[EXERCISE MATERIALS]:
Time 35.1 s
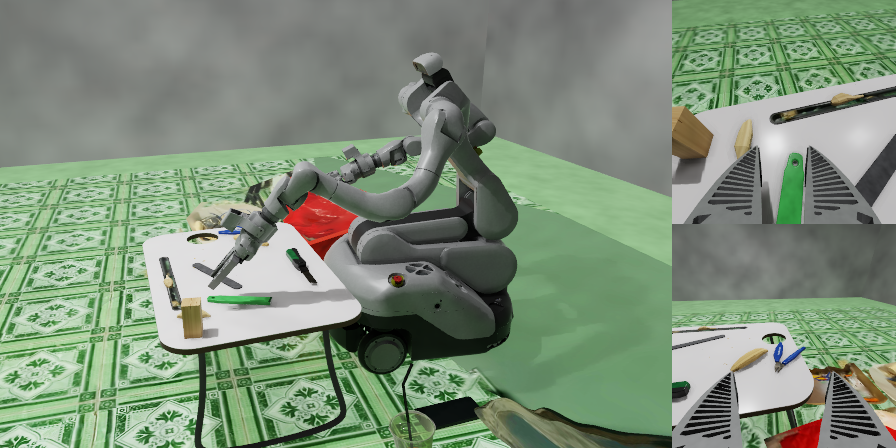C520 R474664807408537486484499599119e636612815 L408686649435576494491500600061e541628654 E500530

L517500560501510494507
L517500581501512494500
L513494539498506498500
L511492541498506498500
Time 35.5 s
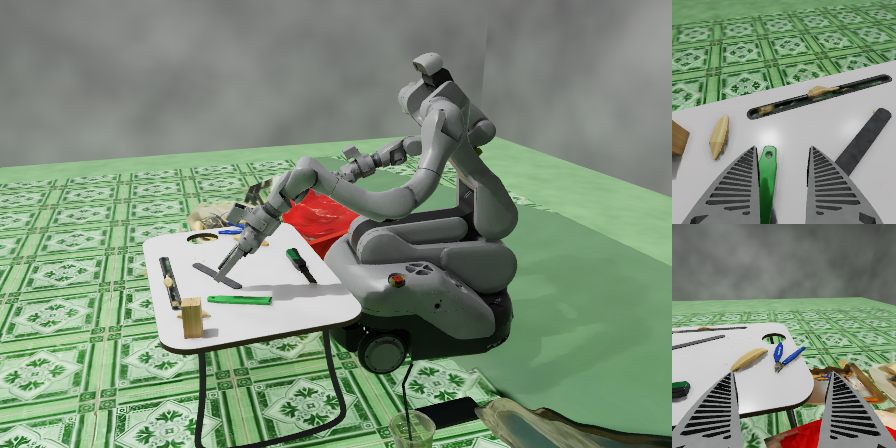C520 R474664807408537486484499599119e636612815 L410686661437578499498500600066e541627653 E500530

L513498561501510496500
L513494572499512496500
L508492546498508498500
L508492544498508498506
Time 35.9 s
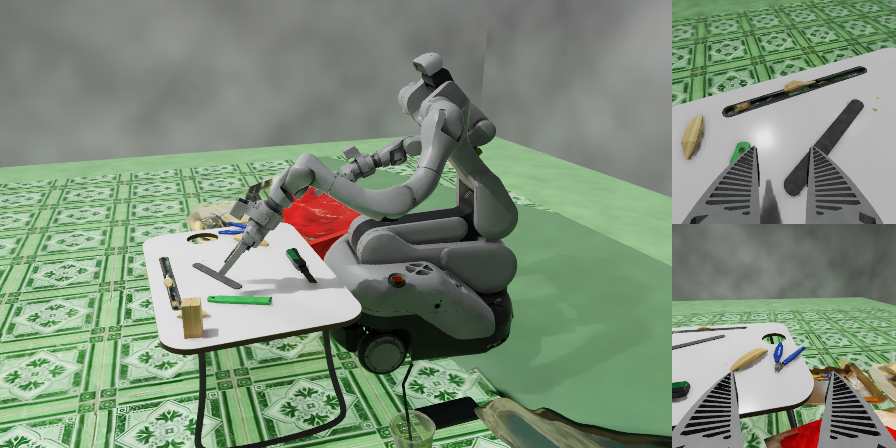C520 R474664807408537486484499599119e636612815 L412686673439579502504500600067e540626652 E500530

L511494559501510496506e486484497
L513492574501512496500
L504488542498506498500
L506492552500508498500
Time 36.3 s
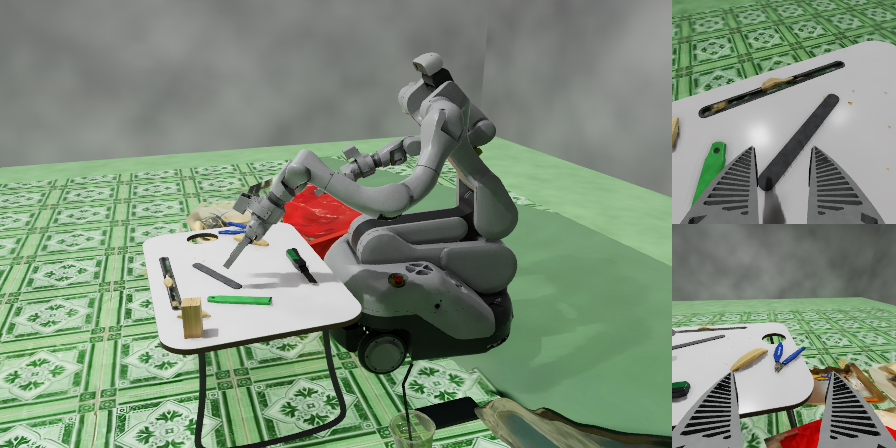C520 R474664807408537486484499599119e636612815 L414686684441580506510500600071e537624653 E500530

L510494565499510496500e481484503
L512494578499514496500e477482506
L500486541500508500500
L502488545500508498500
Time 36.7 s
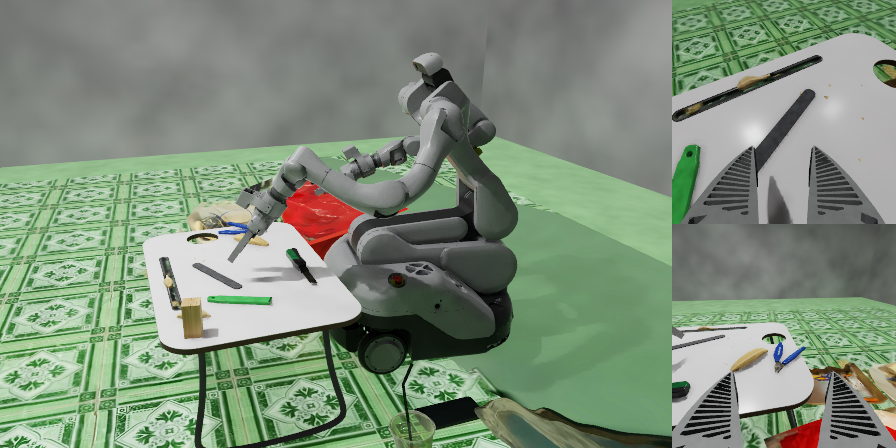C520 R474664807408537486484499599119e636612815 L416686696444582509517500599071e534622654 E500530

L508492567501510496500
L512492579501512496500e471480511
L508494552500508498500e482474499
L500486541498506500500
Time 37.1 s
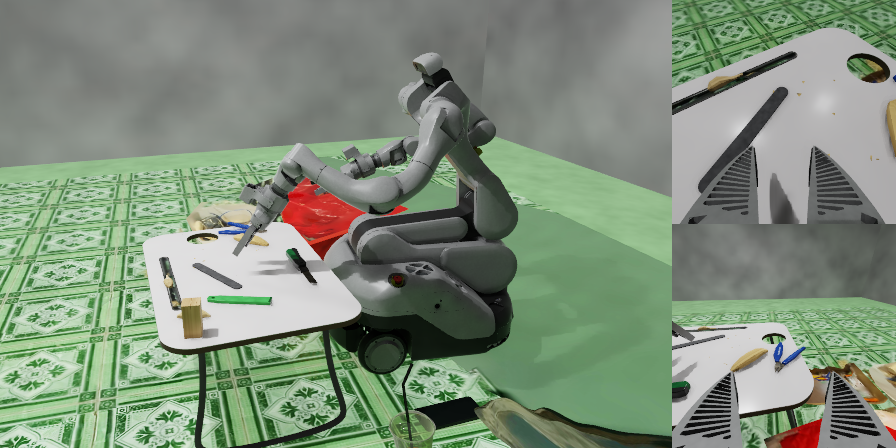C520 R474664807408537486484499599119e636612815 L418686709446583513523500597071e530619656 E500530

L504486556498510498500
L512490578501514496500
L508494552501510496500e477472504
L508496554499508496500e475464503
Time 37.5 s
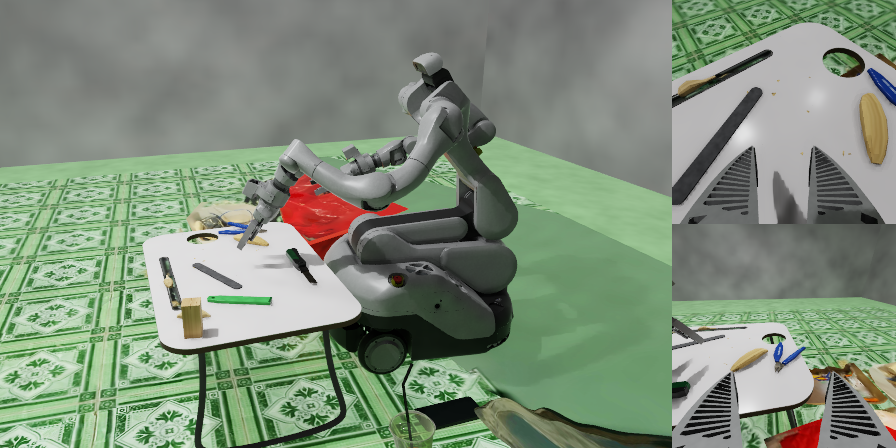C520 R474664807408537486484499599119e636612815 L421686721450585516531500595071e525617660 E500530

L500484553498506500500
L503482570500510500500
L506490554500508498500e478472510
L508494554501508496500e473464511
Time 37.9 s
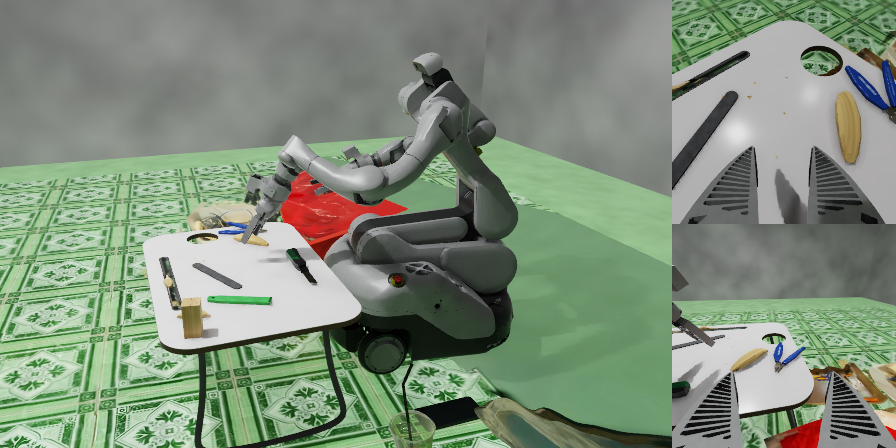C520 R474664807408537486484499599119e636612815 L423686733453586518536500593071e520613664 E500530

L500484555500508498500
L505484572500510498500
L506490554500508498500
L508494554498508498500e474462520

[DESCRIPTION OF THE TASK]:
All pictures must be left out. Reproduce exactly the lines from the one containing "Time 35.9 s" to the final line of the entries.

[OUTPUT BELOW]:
Time 35.9 s
C520 R474664807408537486484499599119e636612815 L412686673439579502504500600067e540626652 E500530

L511494559501510496506e486484497
L513492574501512496500
L504488542498506498500
L506492552500508498500
Time 36.3 s
C520 R474664807408537486484499599119e636612815 L414686684441580506510500600071e537624653 E500530

L510494565499510496500e481484503
L512494578499514496500e477482506
L500486541500508500500
L502488545500508498500
Time 36.7 s
C520 R474664807408537486484499599119e636612815 L416686696444582509517500599071e534622654 E500530

L508492567501510496500
L512492579501512496500e471480511
L508494552500508498500e482474499
L500486541498506500500
Time 37.1 s
C520 R474664807408537486484499599119e636612815 L418686709446583513523500597071e530619656 E500530

L504486556498510498500
L512490578501514496500
L508494552501510496500e477472504
L508496554499508496500e475464503
Time 37.5 s
C520 R474664807408537486484499599119e636612815 L421686721450585516531500595071e525617660 E500530

L500484553498506500500
L503482570500510500500
L506490554500508498500e478472510
L508494554501508496500e473464511
Time 37.9 s
C520 R474664807408537486484499599119e636612815 L423686733453586518536500593071e520613664 E500530

L500484555500508498500
L505484572500510498500
L506490554500508498500
L508494554498508498500e474462520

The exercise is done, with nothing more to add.